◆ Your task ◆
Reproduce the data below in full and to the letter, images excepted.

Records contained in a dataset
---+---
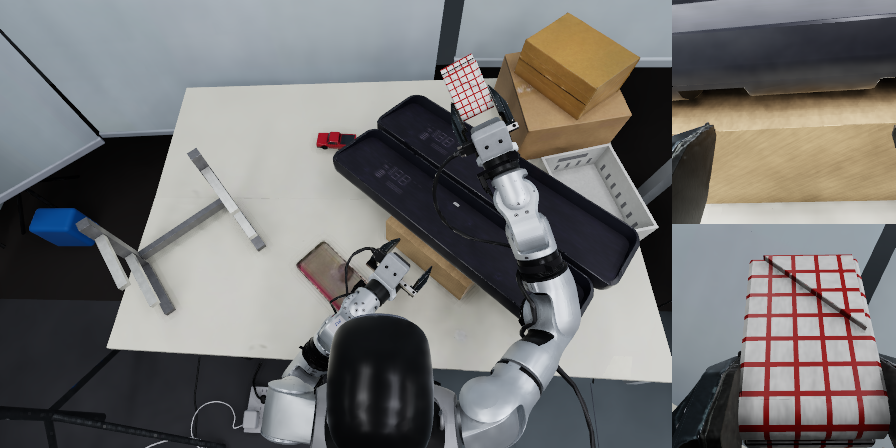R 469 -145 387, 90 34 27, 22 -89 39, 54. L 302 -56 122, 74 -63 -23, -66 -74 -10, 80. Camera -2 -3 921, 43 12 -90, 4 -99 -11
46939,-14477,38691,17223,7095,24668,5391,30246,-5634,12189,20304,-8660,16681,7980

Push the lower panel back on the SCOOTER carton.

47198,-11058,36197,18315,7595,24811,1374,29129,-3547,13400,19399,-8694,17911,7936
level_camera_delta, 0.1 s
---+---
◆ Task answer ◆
R 469 -145 387, 90 34 27, 22 -89 39, 54. L 302 -56 122, 74 -63 -23, -66 -74 -10, 80. Camera -2 -3 921, 43 12 -90, 4 -99 -11
46939,-14477,38691,17223,7095,24668,5391,30246,-5634,12189,20304,-8660,16681,7980

Push the lower panel back on the SCOOTER carton.

47198,-11058,36197,18315,7595,24811,1374,29129,-3547,13400,19399,-8694,17911,7936
level_camera_delta, 0.1 s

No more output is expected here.